This article is more than 1 year old

Remote IT support tool hijacks customer webserver

TeamViewer turns outage into ad time

On Thursday morning, IT consultant Paul Nash received an urgent call from a client whose Apache webserver had crashed the previous night and inexplicably wouldn't restart. Equally vexing, people who tried to visit the client's website during the 10-hour outage received a message advertising TeamViewer, a maker of widely used software for remotely managing PCs and servers.

After 90 minutes of troubleshooting, Nash traced the problem to TeamViewer, which he used to remotely administer the client's servers. It turns out the program had opened up its own webserver on the client's machine as soon as Apache went down and in the process made it impossible for the client, a large provider of business software, to restart its proper website.

"At that point, basically the webserver is hosed because if Apache tries to start up again, it sees someone else on port 80 and it falls over and dies, which is kind of antisocial behavior," Nash, who is the principal at Toronto-based Nash Networks, told The Register. Nash was able to get Apache up and running again by killing TeamViewer processes on the server, but by then, the client "had quite a bit of irate support requests stacked up."

The incident highlights a serious liability that comes from using what he otherwise regards as a great tool for remotely managing the thousands of PCs and servers entrusted to him. But what really sticks in Nash's craw, he said, is the blase attitude TeamViewer support people showed when he reported the SNAFU.

"They said they don't see what the problem is," he said.

After he escalated the complaint, Nash finally received instructions for modifying the registry of machines running TeamViewer so its webserver won't automatically start should the normal webserver go down. But this requires him to put his hands on every machine he manages, a solution that's needlessly cumbersome.

Also concerning, said Nash, is TeamViewer's lack of disclosure that its software is receiving incoming traffic sent to machines that run the software.

"They're sitting in the middle and they're in a position to snoop on all my traffic," he said, adding that he thinks that scenario is unlikely. Still, when Nash learned that TeamViewer does monitor for incoming web requests, he said it made him wonder: "What else aren't they telling us?"

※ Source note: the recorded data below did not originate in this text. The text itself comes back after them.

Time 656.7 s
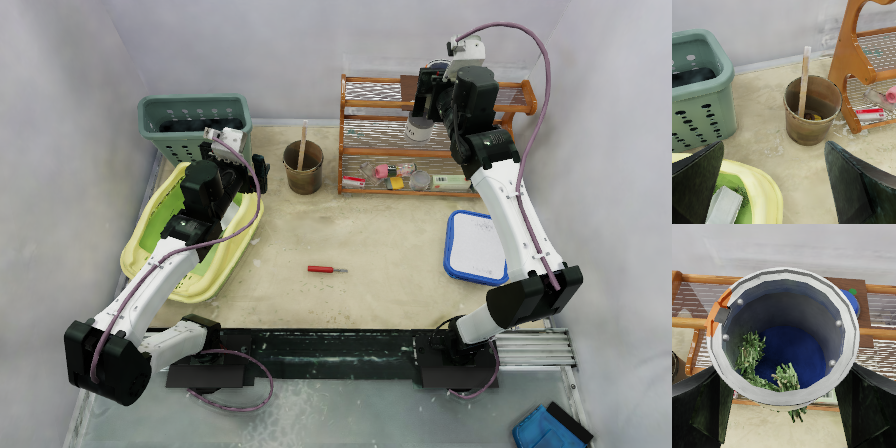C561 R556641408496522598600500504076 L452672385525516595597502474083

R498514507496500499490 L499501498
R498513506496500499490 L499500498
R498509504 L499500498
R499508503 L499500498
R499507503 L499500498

TeamViewer's website claims the software has more than 15 million installations in 50 countries. Company representatives didn't immediately respond to requests for comment sent early Friday evening Germany time. We'll be sure to update this article, if they get back to us. ®

Update

A TeamViewer representative emailed us the following:

Yes TeamViewer tries to use port 80 if available first. TeamViewer also waits about 10 Minutes for an eventually available Webserver to start. If this doesn't happen because there is no Webserver or because the Webserver crashes TeamViewer grabs port 80.

If you should start the Webserver afterwards TeamViewer still uses port 80 so the Webserver can't work on it. If you then close TeamViewer or restart the PC you can reallocate port 80 again.